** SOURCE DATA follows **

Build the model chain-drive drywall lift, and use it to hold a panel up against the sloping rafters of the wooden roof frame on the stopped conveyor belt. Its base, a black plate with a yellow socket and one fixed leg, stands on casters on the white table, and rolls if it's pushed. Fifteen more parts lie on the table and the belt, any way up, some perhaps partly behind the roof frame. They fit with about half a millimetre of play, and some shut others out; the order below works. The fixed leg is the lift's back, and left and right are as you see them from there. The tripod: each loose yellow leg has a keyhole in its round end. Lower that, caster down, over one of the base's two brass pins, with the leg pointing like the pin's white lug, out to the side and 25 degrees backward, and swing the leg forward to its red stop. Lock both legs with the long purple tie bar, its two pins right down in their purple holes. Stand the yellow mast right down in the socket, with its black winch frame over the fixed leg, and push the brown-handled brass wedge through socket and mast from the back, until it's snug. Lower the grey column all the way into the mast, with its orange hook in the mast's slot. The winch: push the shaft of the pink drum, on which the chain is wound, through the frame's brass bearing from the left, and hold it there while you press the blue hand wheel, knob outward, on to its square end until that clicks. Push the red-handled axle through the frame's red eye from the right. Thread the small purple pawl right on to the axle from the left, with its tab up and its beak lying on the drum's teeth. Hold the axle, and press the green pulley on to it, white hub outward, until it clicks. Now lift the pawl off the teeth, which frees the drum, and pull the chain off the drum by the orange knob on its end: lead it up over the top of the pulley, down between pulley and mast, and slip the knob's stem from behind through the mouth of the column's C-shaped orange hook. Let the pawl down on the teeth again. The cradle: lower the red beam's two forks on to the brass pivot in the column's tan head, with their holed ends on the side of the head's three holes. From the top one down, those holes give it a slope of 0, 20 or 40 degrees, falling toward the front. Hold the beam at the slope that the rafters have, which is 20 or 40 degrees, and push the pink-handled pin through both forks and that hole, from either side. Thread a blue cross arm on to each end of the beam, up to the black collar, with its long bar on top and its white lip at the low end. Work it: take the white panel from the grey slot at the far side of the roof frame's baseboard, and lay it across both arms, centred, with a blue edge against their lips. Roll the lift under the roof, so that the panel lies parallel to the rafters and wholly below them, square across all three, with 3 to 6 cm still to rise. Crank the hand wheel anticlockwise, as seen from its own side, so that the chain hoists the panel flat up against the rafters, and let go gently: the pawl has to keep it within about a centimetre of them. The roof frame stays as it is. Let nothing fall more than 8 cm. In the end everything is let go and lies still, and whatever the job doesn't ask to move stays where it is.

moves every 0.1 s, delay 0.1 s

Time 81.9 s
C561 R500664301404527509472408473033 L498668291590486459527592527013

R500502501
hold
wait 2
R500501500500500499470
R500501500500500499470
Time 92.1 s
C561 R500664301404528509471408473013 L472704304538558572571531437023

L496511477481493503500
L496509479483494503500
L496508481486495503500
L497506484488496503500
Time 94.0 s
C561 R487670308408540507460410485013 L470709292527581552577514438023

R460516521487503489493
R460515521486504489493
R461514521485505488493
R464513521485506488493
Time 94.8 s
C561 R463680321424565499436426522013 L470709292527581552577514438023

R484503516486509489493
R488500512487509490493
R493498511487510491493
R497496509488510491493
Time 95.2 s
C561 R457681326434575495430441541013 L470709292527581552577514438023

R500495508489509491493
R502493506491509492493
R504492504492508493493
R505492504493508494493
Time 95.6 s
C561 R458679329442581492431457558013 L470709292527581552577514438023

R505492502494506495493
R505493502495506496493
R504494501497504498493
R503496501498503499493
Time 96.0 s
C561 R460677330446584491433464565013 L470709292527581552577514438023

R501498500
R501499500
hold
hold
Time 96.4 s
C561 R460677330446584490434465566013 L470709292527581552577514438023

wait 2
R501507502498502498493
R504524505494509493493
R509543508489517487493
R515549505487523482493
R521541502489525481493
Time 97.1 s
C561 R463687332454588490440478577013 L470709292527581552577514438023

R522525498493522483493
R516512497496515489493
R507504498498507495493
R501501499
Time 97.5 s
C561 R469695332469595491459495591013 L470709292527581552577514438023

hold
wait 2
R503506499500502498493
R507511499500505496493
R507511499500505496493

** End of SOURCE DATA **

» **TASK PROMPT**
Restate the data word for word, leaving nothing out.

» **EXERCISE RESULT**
Build the model chain-drive drywall lift, and use it to hold a panel up against the sloping rafters of the wooden roof frame on the stopped conveyor belt. Its base, a black plate with a yellow socket and one fixed leg, stands on casters on the white table, and rolls if it's pushed. Fifteen more parts lie on the table and the belt, any way up, some perhaps partly behind the roof frame. They fit with about half a millimetre of play, and some shut others out; the order below works. The fixed leg is the lift's back, and left and right are as you see them from there. The tripod: each loose yellow leg has a keyhole in its round end. Lower that, caster down, over one of the base's two brass pins, with the leg pointing like the pin's white lug, out to the side and 25 degrees backward, and swing the leg forward to its red stop. Lock both legs with the long purple tie bar, its two pins right down in their purple holes. Stand the yellow mast right down in the socket, with its black winch frame over the fixed leg, and push the brown-handled brass wedge through socket and mast from the back, until it's snug. Lower the grey column all the way into the mast, with its orange hook in the mast's slot. The winch: push the shaft of the pink drum, on which the chain is wound, through the frame's brass bearing from the left, and hold it there while you press the blue hand wheel, knob outward, on to its square end until that clicks. Push the red-handled axle through the frame's red eye from the right. Thread the small purple pawl right on to the axle from the left, with its tab up and its beak lying on the drum's teeth. Hold the axle, and press the green pulley on to it, white hub outward, until it clicks. Now lift the pawl off the teeth, which frees the drum, and pull the chain off the drum by the orange knob on its end: lead it up over the top of the pulley, down between pulley and mast, and slip the knob's stem from behind through the mouth of the column's C-shaped orange hook. Let the pawl down on the teeth again. The cradle: lower the red beam's two forks on to the brass pivot in the column's tan head, with their holed ends on the side of the head's three holes. From the top one down, those holes give it a slope of 0, 20 or 40 degrees, falling toward the front. Hold the beam at the slope that the rafters have, which is 20 or 40 degrees, and push the pink-handled pin through both forks and that hole, from either side. Thread a blue cross arm on to each end of the beam, up to the black collar, with its long bar on top and its white lip at the low end. Work it: take the white panel from the grey slot at the far side of the roof frame's baseboard, and lay it across both arms, centred, with a blue edge against their lips. Roll the lift under the roof, so that the panel lies parallel to the rafters and wholly below them, square across all three, with 3 to 6 cm still to rise. Crank the hand wheel anticlockwise, as seen from its own side, so that the chain hoists the panel flat up against the rafters, and let go gently: the pawl has to keep it within about a centimetre of them. The roof frame stays as it is. Let nothing fall more than 8 cm. In the end everything is let go and lies still, and whatever the job doesn't ask to move stays where it is.

moves every 0.1 s, delay 0.1 s

Time 81.9 s
C561 R500664301404527509472408473033 L498668291590486459527592527013

R500502501
hold
wait 2
R500501500500500499470
R500501500500500499470
Time 92.1 s
C561 R500664301404528509471408473013 L472704304538558572571531437023

L496511477481493503500
L496509479483494503500
L496508481486495503500
L497506484488496503500
Time 94.0 s
C561 R487670308408540507460410485013 L470709292527581552577514438023

R460516521487503489493
R460515521486504489493
R461514521485505488493
R464513521485506488493
Time 94.8 s
C561 R463680321424565499436426522013 L470709292527581552577514438023

R484503516486509489493
R488500512487509490493
R493498511487510491493
R497496509488510491493
Time 95.2 s
C561 R457681326434575495430441541013 L470709292527581552577514438023

R500495508489509491493
R502493506491509492493
R504492504492508493493
R505492504493508494493
Time 95.6 s
C561 R458679329442581492431457558013 L470709292527581552577514438023

R505492502494506495493
R505493502495506496493
R504494501497504498493
R503496501498503499493
Time 96.0 s
C561 R460677330446584491433464565013 L470709292527581552577514438023

R501498500
R501499500
hold
hold
Time 96.4 s
C561 R460677330446584490434465566013 L470709292527581552577514438023

wait 2
R501507502498502498493
R504524505494509493493
R509543508489517487493
R515549505487523482493
R521541502489525481493
Time 97.1 s
C561 R463687332454588490440478577013 L470709292527581552577514438023

R522525498493522483493
R516512497496515489493
R507504498498507495493
R501501499
Time 97.5 s
C561 R469695332469595491459495591013 L470709292527581552577514438023

hold
wait 2
R503506499500502498493
R507511499500505496493
R507511499500505496493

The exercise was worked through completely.